What is CPA and what is it used for?

Updated over a week ago

What is CPA?

CPA stands for Cost per Acquisition, which is a metric used in digital marketing to measure the cost of acquiring a new customer or lead.

Cost Per Acquisition (CPA) = Media Spending / Total Sales

It is calculated by dividing the cost of an ad (or Media Spending) by the number of sales coming from new customers acquired thanks to the ad. A lower CPA generally indicates that a campaign is more efficient in acquiring new customers or leads at a lower cost.

How do we compute CPA?

When a customer is acquired through an ad, it means this ad contributed either fully (by itself) or partially (along with other campaigns) to bringing the new customer in.

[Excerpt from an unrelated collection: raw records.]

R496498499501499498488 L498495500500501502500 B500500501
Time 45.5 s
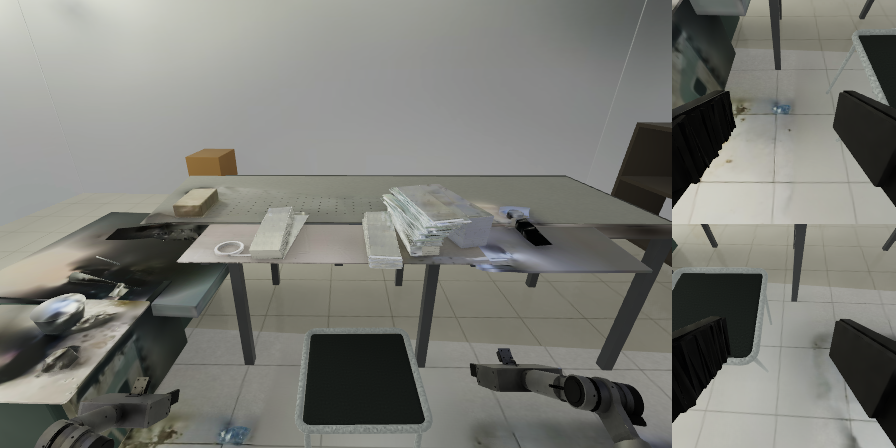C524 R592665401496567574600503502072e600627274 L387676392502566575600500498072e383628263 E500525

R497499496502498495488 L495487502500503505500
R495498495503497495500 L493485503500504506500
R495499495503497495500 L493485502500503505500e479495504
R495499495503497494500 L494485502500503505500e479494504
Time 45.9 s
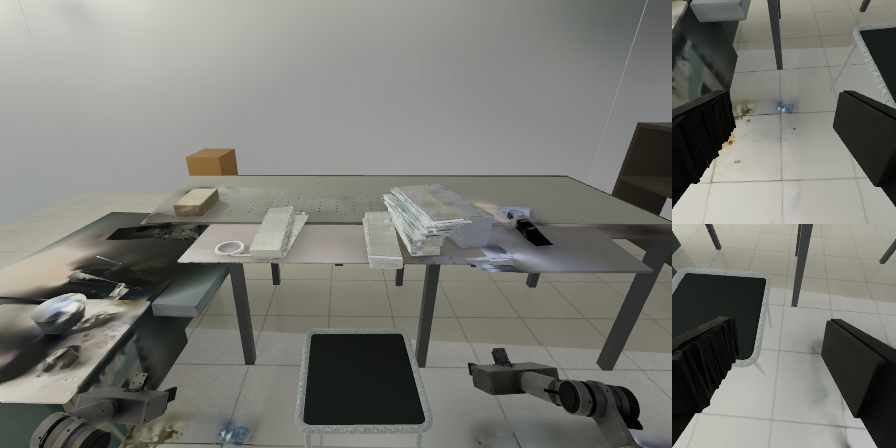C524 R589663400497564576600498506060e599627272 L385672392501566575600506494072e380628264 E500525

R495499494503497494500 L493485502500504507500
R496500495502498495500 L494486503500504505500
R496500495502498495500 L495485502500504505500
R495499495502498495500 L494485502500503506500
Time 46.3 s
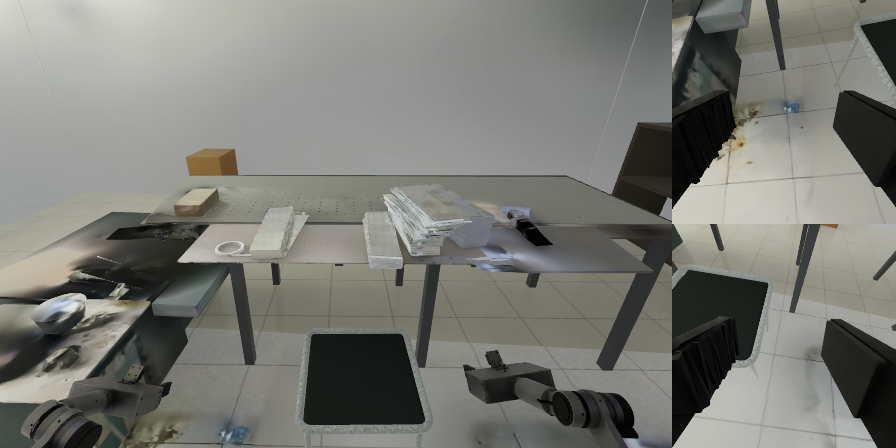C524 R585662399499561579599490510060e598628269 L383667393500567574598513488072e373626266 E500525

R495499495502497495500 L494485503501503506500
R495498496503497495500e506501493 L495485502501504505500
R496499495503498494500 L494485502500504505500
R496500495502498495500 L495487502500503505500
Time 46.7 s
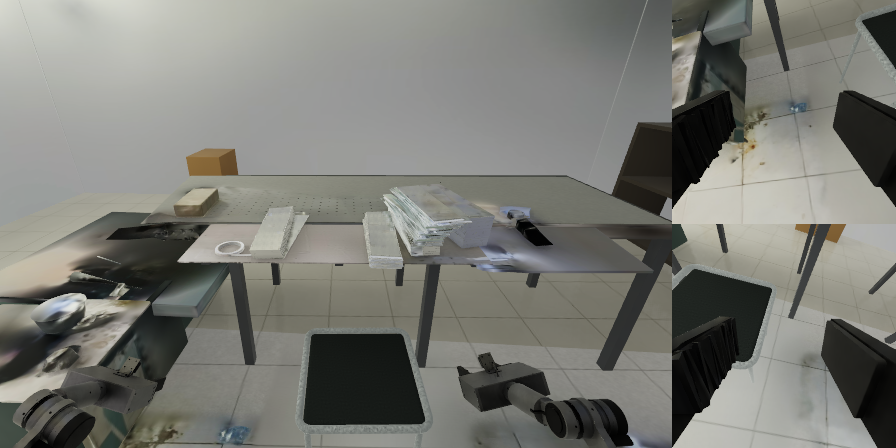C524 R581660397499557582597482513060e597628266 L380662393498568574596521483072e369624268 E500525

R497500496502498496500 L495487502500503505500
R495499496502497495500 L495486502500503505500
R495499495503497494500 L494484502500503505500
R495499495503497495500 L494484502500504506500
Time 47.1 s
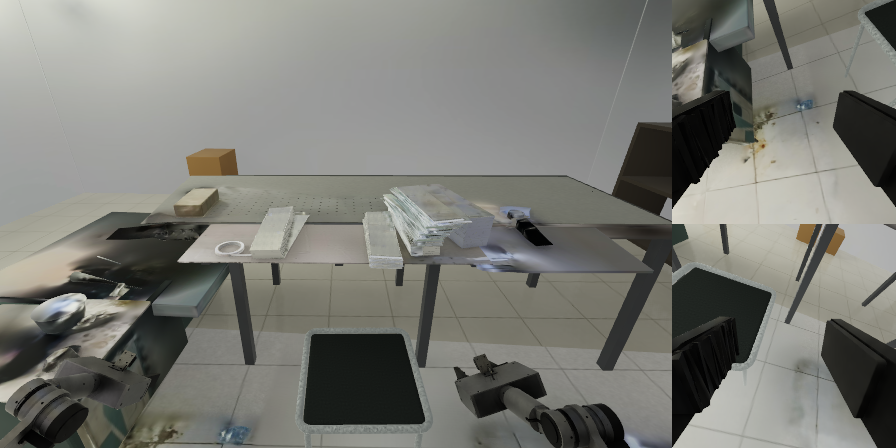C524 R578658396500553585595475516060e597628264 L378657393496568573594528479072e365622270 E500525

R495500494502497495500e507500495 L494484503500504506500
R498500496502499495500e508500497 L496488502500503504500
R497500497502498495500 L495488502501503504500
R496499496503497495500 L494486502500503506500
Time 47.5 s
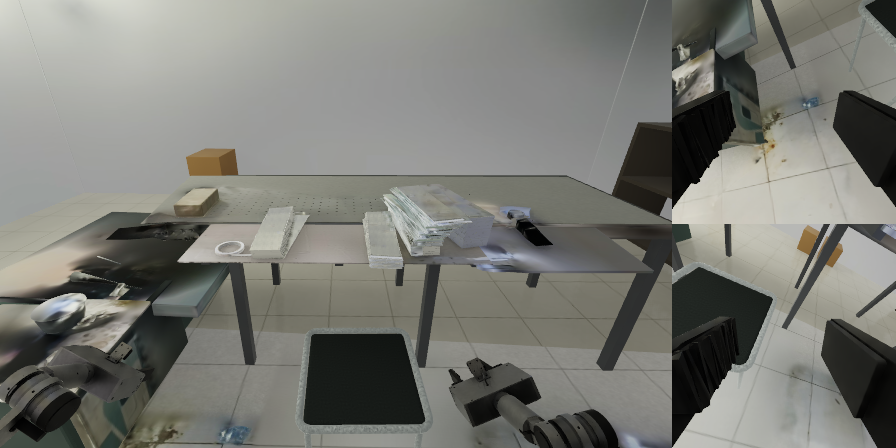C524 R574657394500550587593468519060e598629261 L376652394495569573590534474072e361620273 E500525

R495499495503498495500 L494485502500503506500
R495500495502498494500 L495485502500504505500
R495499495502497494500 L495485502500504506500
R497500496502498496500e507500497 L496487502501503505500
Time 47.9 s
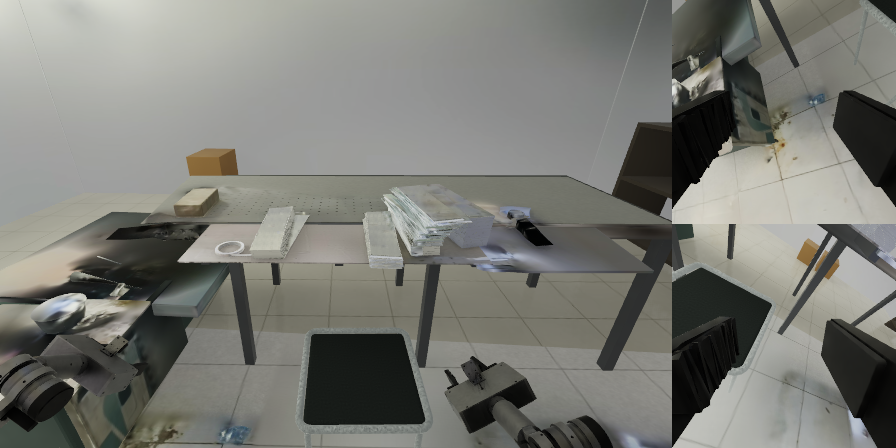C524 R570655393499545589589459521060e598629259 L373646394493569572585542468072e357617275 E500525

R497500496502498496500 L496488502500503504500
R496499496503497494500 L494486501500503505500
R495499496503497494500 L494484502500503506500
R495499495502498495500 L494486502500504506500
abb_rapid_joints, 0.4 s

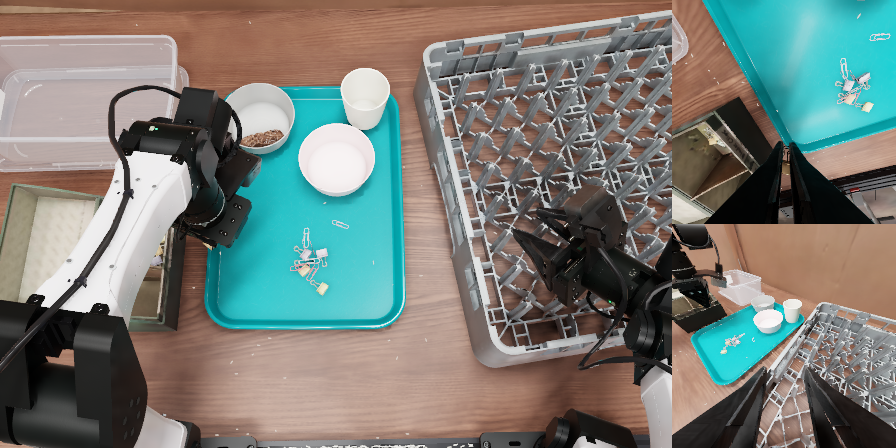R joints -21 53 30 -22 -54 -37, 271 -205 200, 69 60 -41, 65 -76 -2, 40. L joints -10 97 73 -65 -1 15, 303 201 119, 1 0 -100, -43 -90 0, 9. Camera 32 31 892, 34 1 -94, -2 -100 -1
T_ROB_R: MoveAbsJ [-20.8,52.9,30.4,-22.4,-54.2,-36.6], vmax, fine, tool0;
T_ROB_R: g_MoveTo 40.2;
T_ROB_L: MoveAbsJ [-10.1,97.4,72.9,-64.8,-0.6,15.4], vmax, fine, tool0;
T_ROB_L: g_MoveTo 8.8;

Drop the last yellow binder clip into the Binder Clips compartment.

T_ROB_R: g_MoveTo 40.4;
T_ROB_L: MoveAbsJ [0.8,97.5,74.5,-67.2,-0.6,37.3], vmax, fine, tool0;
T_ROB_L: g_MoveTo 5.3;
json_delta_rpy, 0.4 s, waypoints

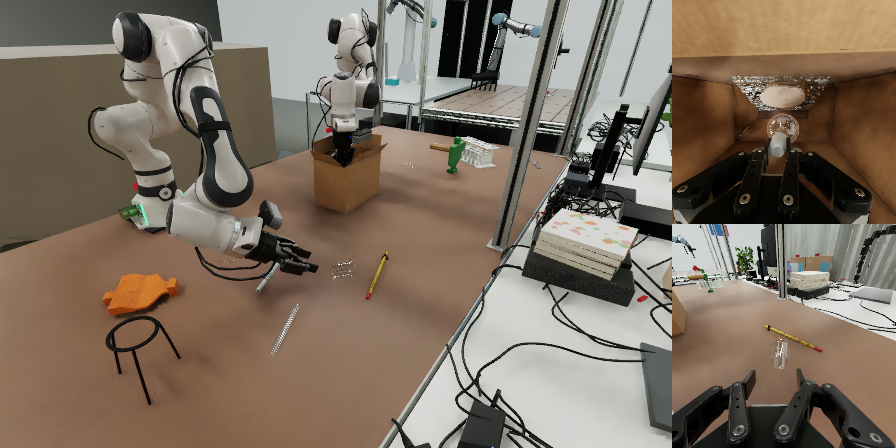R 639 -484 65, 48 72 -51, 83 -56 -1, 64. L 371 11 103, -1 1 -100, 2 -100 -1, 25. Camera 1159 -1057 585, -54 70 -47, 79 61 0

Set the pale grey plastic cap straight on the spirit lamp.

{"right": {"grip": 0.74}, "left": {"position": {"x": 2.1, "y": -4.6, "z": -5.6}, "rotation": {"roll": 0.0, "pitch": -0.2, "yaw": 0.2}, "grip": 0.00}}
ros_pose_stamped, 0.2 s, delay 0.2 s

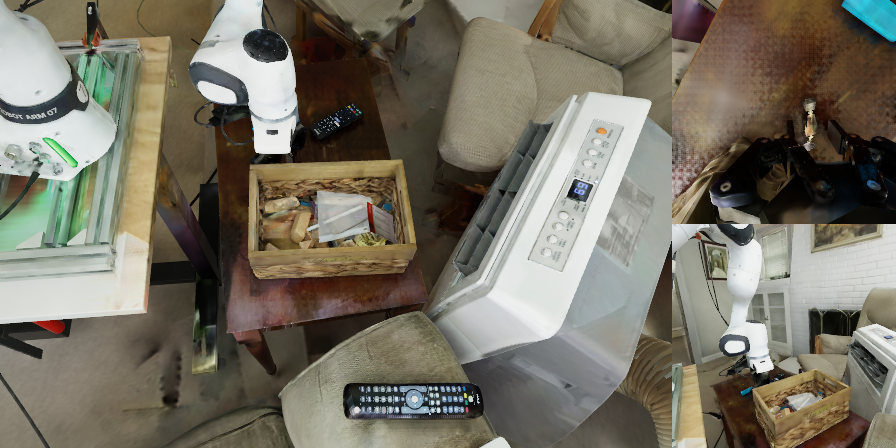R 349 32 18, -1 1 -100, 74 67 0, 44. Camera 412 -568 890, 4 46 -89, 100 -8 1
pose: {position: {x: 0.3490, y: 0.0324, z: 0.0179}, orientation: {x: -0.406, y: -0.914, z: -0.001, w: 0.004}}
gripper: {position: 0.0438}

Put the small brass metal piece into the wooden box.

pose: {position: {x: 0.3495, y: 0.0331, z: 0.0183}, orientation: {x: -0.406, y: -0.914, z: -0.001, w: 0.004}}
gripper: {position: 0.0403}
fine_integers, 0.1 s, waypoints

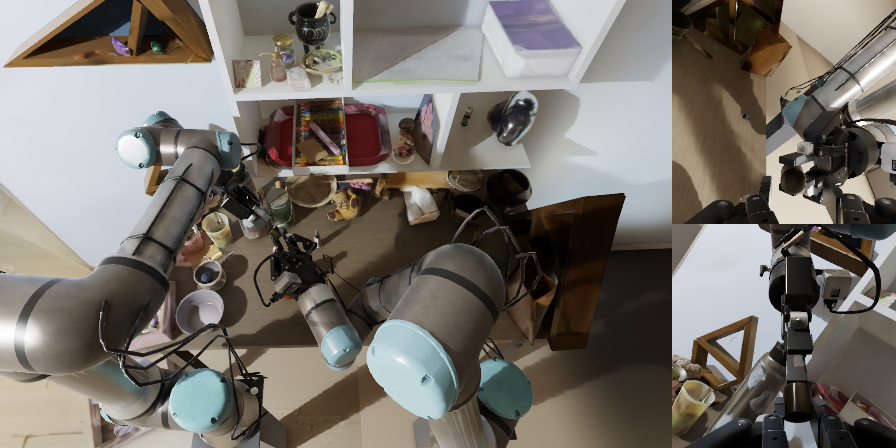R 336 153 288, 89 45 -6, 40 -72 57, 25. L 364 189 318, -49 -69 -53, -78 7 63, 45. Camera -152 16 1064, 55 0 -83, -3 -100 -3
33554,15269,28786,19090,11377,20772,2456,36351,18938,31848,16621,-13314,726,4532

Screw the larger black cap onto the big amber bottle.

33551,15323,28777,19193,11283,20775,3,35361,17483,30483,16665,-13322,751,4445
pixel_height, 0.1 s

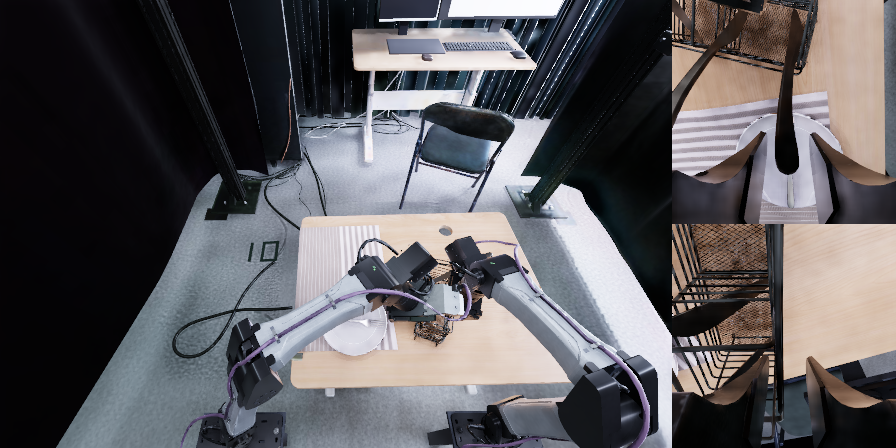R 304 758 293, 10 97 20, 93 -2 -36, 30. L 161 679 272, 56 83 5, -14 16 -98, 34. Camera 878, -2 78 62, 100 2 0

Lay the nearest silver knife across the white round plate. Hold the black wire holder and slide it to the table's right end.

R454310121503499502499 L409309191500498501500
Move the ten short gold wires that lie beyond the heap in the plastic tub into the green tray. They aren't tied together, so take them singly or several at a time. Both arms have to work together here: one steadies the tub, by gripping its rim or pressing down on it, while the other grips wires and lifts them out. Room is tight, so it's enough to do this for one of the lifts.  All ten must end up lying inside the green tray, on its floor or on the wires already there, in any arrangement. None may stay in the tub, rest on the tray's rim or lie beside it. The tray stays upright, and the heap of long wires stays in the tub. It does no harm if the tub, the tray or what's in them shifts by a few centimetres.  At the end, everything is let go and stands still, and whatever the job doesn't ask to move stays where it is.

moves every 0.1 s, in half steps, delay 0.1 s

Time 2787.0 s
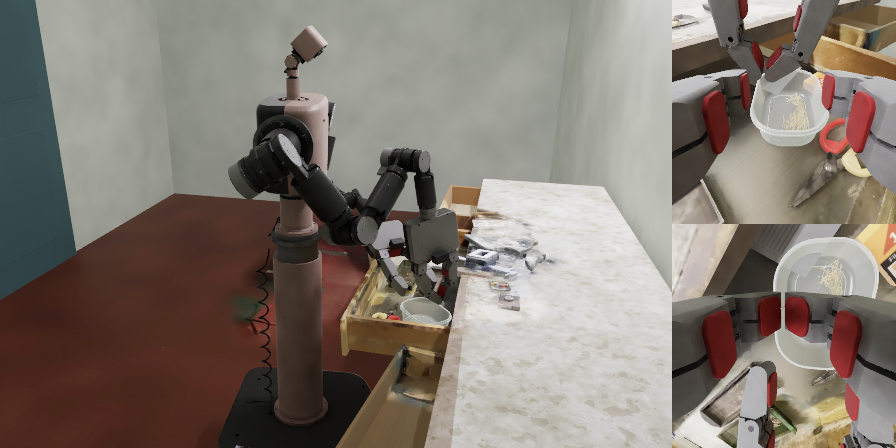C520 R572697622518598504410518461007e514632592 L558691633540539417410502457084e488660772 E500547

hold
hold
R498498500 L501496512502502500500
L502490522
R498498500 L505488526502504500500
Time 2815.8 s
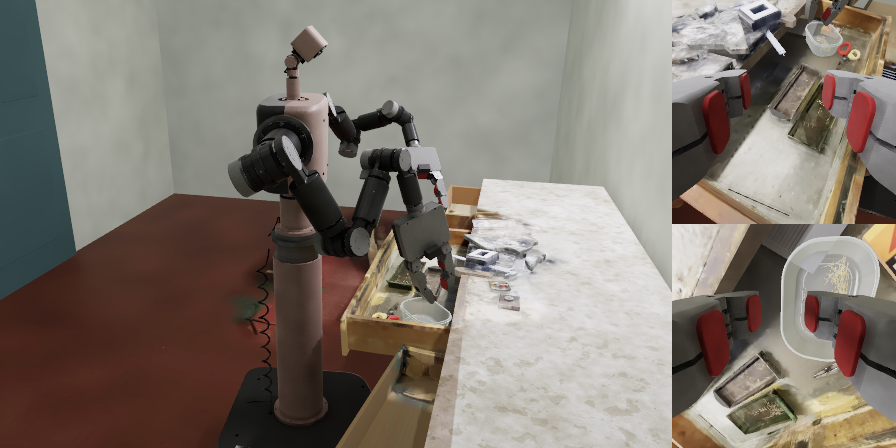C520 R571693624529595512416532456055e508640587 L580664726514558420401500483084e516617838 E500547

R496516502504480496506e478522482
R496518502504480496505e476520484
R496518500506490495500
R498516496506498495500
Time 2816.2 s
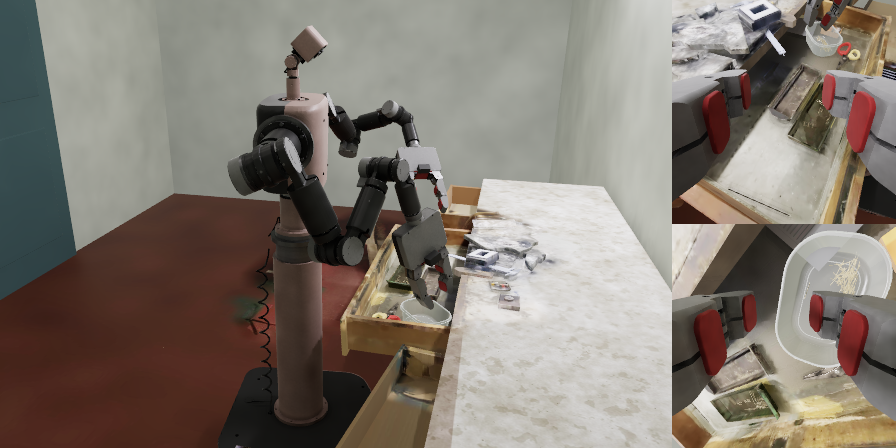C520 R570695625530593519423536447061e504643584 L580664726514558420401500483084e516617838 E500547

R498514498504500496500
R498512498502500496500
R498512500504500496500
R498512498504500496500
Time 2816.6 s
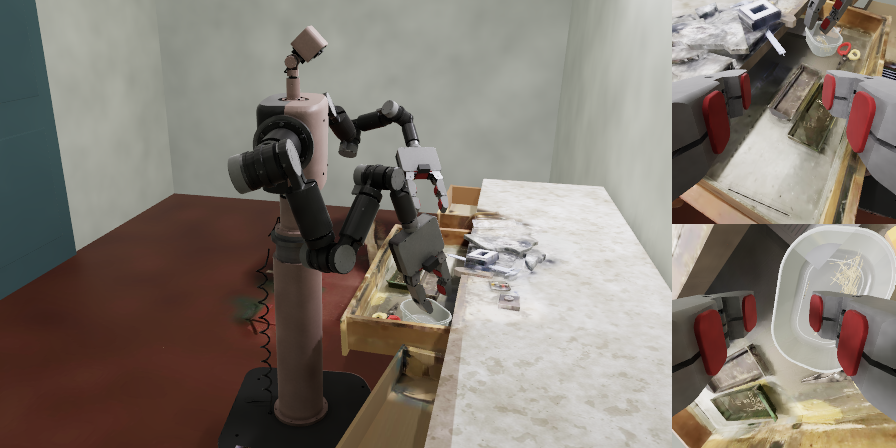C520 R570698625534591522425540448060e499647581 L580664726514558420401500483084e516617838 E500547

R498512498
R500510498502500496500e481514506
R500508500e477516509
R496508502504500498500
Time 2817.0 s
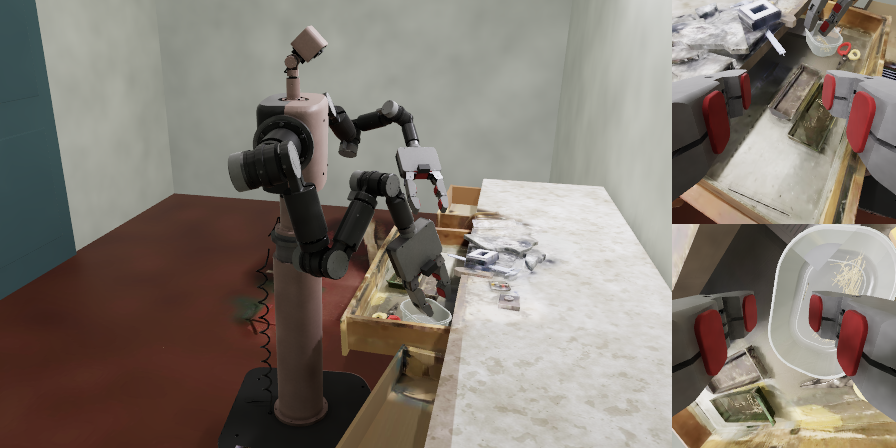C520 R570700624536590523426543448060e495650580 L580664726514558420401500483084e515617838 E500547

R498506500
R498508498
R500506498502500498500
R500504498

In the Media Activity and the Sales by Campaign dashboards, you might see for instance that a campaign contributed to 0.45 (or 45%) of the first order. However, when we compute the CPA, we consider this campaign brought 1 new customer (and not 0.45 new customers).

We compute the CPA like so:

number of new customers brought by the media during a given time period /
total media spending of this media in this period

If one customer is brought by more than one media, you will see, for this particular customer, a different CPA for each media that contributed to the sale. Indeed we can’t prove that, for instance, if media #2 was not part of the customer journey, this customer would have become one. So all media involved in the customer journey are considered.